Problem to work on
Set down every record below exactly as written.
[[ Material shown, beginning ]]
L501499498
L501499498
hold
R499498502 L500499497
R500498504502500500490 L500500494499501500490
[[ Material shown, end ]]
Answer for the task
L501499498
L501499498
hold
R499498502 L500499497
R500498504502500500490 L500500494499501500490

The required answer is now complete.